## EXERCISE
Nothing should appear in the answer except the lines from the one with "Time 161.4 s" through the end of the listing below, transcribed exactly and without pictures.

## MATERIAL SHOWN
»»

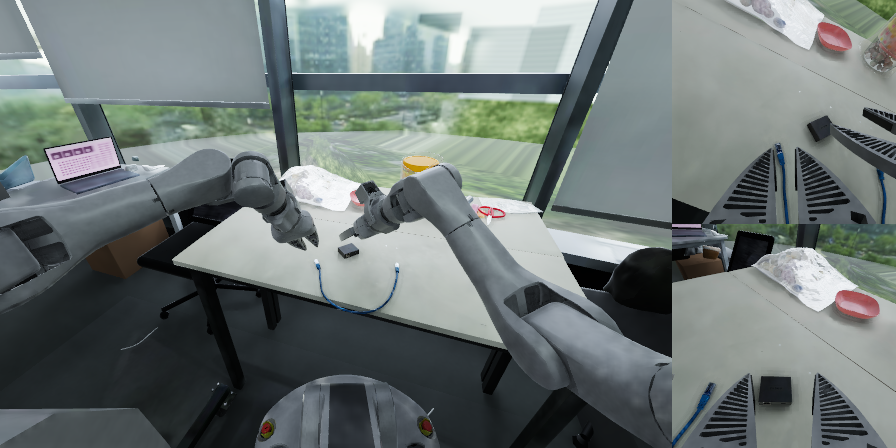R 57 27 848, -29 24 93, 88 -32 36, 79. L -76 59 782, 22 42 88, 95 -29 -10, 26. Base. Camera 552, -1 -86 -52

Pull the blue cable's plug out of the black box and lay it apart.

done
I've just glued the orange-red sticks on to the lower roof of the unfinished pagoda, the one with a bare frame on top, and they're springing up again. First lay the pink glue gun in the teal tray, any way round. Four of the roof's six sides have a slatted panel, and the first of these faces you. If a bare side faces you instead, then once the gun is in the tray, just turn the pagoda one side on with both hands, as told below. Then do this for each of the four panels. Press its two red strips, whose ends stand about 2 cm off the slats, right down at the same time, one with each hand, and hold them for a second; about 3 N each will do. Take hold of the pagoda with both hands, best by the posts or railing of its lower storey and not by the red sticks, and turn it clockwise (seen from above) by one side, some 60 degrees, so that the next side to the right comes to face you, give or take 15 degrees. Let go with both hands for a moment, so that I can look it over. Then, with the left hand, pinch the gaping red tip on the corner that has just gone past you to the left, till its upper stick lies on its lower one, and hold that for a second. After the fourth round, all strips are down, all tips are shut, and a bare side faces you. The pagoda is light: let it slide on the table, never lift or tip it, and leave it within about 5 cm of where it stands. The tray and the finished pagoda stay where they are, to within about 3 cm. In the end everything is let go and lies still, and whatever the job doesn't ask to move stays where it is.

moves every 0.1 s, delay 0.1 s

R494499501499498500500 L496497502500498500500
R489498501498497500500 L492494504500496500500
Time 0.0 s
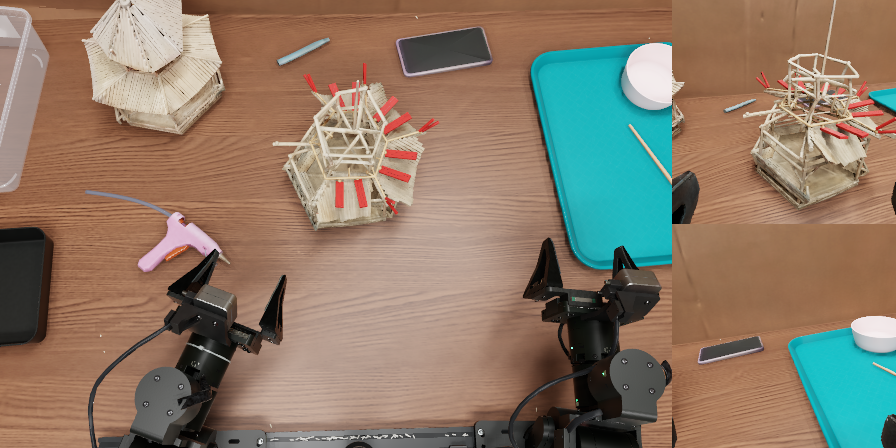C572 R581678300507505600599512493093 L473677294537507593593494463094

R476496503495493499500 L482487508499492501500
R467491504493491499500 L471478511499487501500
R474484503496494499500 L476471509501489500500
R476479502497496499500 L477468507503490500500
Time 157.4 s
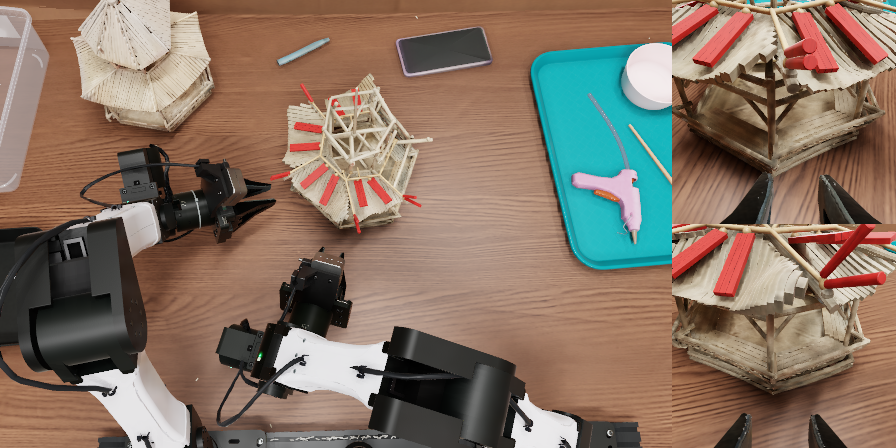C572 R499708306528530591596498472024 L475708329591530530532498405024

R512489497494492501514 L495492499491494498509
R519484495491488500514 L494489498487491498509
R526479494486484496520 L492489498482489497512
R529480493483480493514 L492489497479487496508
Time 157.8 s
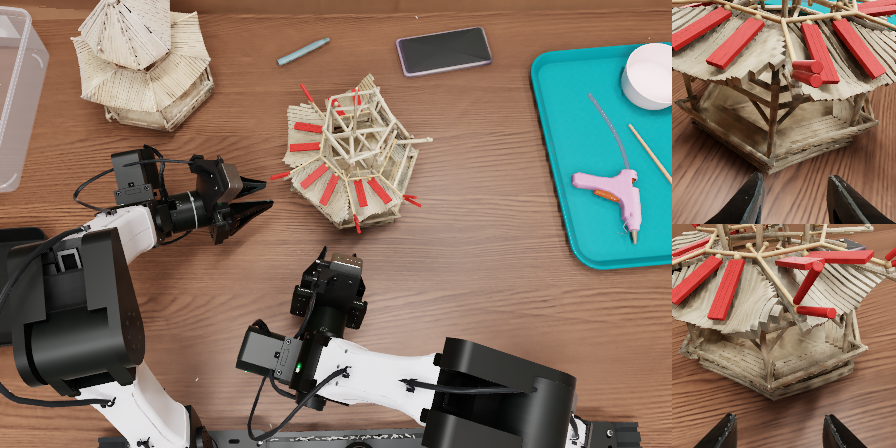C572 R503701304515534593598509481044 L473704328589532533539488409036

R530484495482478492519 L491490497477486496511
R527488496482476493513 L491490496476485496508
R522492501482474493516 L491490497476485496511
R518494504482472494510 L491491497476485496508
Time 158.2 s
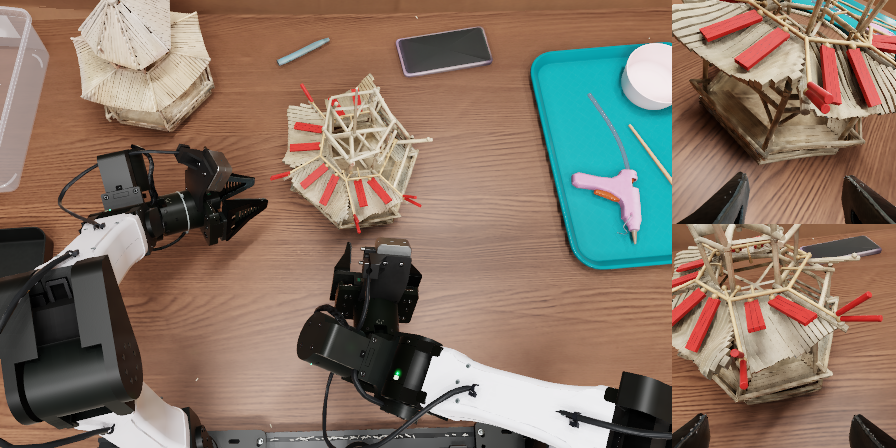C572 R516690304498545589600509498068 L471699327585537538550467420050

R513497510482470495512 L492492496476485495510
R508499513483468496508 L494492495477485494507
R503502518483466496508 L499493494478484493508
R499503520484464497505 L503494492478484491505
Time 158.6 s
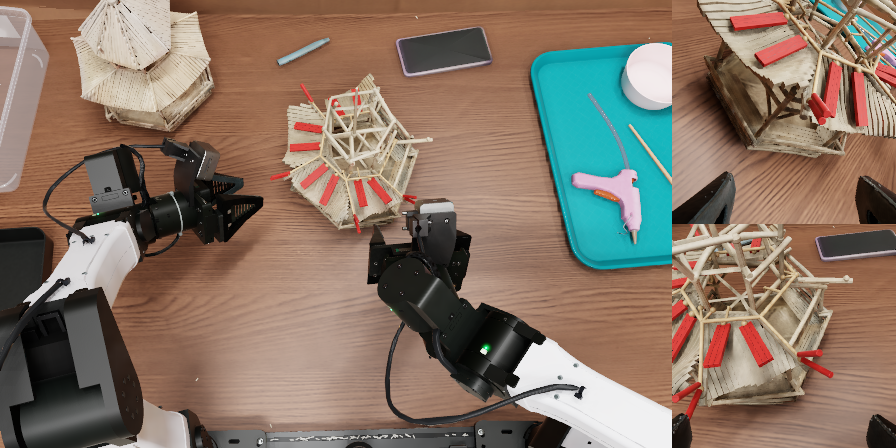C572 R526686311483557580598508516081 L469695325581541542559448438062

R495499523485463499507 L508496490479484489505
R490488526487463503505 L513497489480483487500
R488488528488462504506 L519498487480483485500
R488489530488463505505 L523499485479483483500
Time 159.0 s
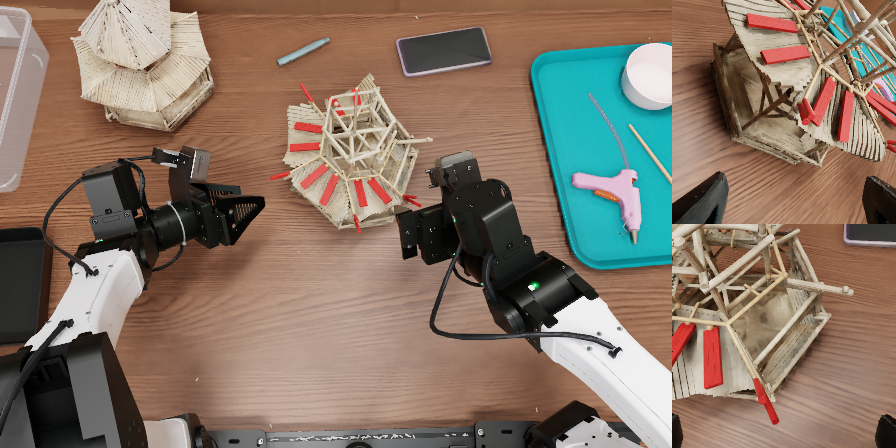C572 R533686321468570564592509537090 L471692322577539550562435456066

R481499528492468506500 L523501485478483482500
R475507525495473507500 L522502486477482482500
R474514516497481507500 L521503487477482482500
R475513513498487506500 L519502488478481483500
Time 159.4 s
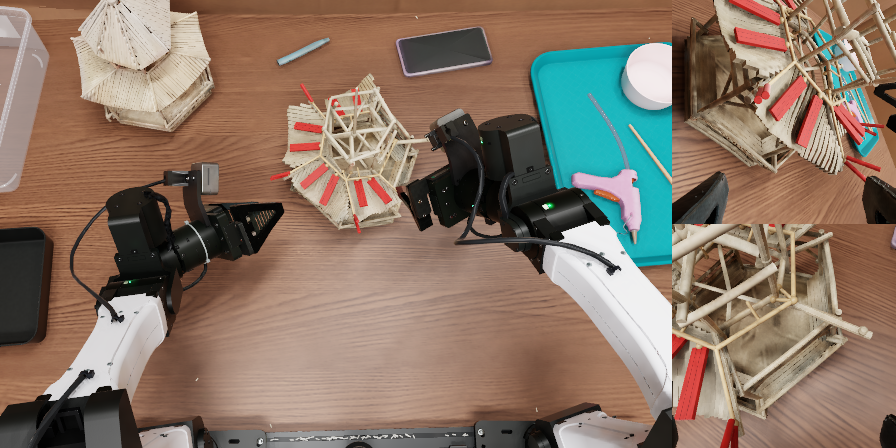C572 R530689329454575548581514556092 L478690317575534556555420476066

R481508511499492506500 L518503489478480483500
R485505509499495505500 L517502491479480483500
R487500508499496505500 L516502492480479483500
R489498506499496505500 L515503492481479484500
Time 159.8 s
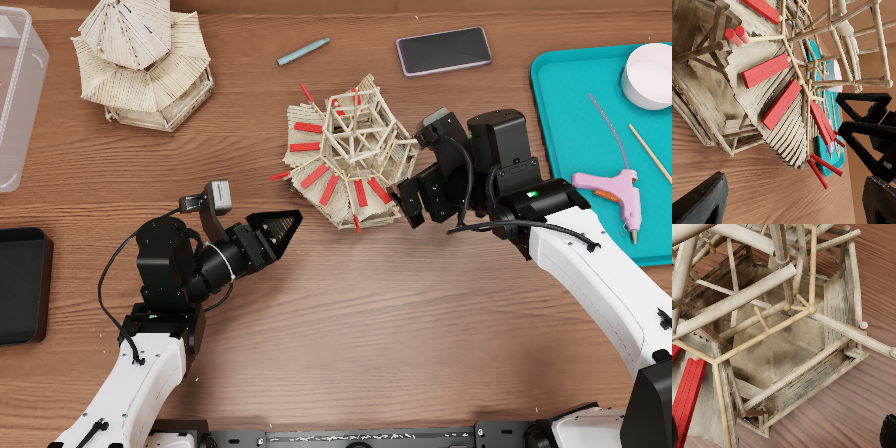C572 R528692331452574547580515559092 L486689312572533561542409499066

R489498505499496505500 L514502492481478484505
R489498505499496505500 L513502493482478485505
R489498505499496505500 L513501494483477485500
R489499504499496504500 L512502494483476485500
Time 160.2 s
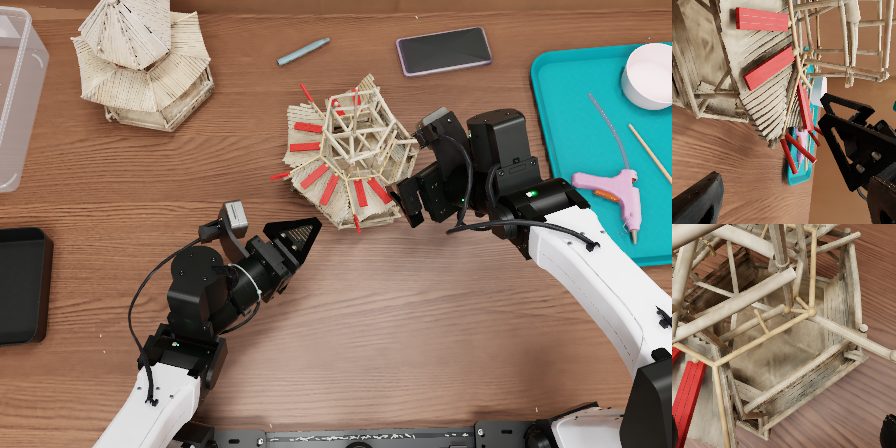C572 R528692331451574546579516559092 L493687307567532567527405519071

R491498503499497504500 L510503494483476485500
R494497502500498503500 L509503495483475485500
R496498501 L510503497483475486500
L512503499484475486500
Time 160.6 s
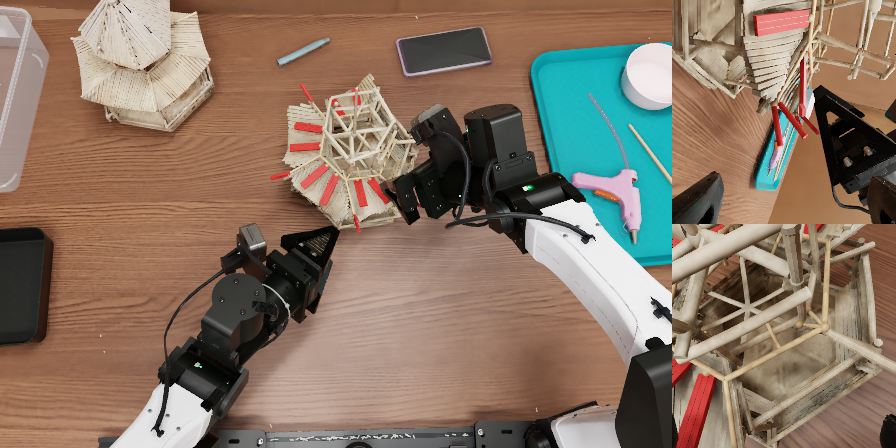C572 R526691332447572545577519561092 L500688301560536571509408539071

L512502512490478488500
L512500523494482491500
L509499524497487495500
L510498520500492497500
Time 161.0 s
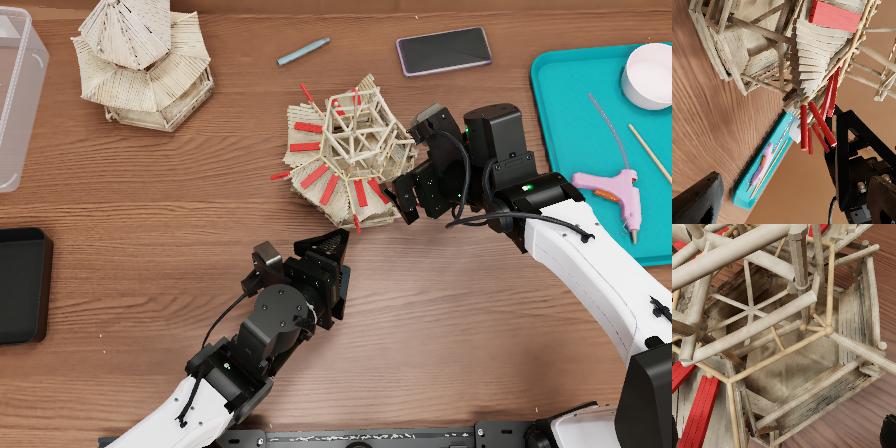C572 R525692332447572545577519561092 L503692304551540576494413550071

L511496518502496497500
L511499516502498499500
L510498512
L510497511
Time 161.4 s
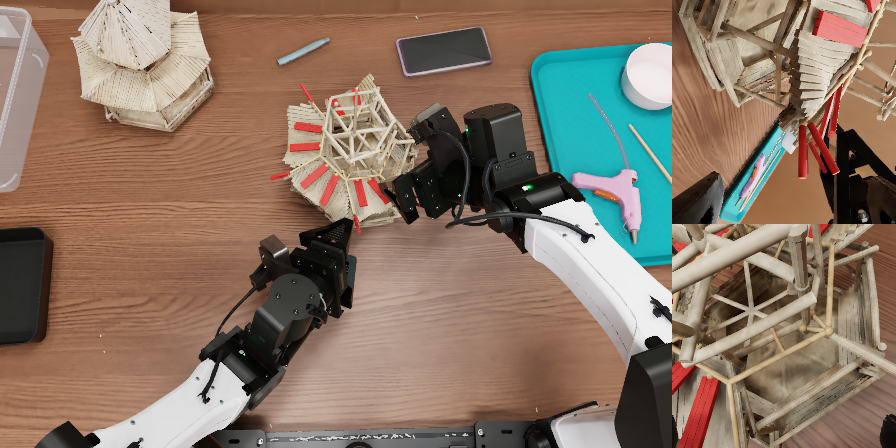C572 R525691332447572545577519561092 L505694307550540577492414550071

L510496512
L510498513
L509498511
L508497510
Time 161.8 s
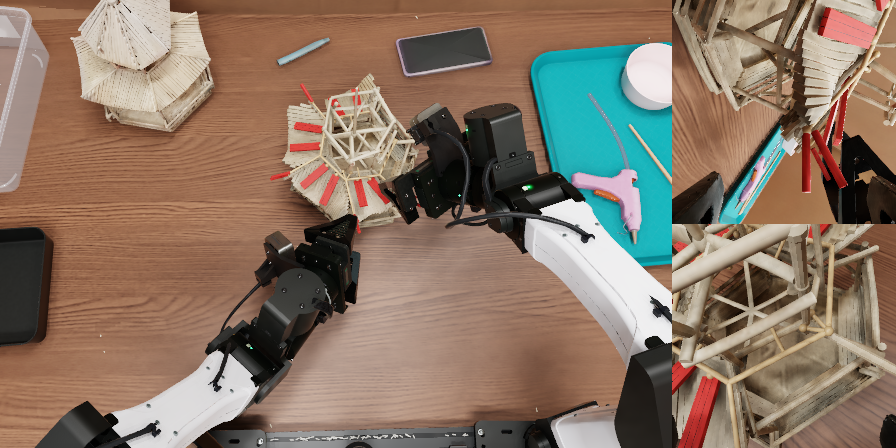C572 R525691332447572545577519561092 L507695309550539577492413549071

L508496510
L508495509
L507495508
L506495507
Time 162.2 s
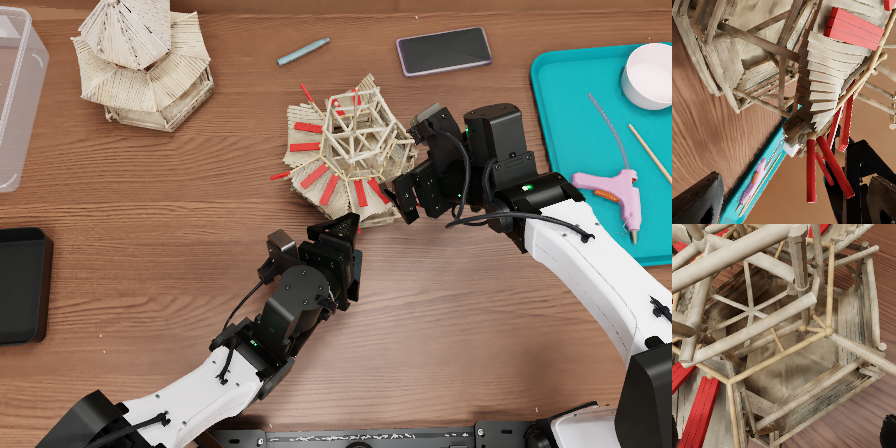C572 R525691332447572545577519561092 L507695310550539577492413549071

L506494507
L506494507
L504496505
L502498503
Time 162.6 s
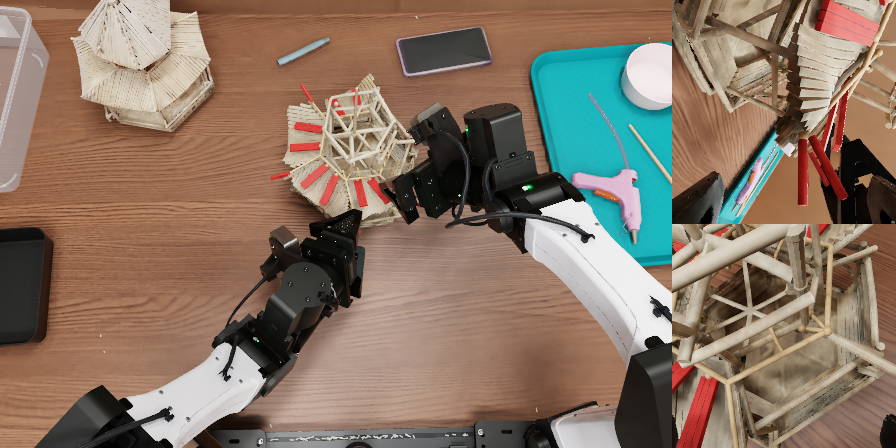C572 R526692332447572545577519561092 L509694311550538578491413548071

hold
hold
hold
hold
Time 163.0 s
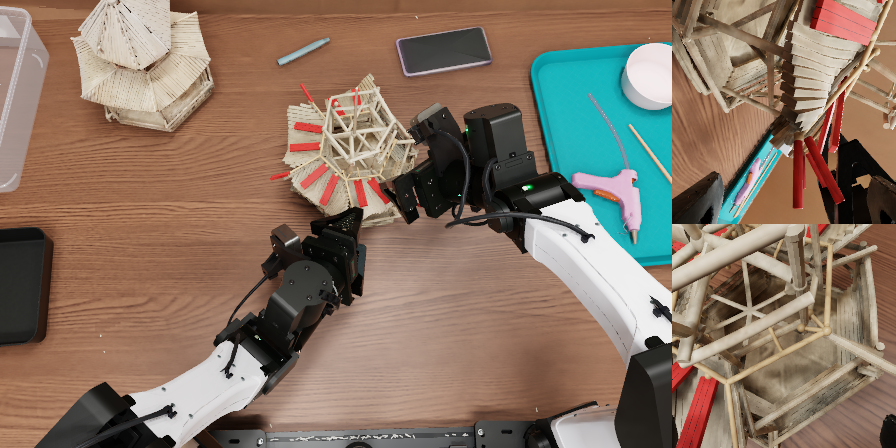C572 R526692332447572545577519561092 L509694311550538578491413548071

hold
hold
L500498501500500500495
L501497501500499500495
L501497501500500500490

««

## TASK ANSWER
Time 161.4 s
C572 R525691332447572545577519561092 L505694307550540577492414550071

L510496512
L510498513
L509498511
L508497510
Time 161.8 s
C572 R525691332447572545577519561092 L507695309550539577492413549071

L508496510
L508495509
L507495508
L506495507
Time 162.2 s
C572 R525691332447572545577519561092 L507695310550539577492413549071

L506494507
L506494507
L504496505
L502498503
Time 162.6 s
C572 R526692332447572545577519561092 L509694311550538578491413548071

hold
hold
hold
hold
Time 163.0 s
C572 R526692332447572545577519561092 L509694311550538578491413548071

hold
hold
L500498501500500500495
L501497501500499500495
L501497501500500500490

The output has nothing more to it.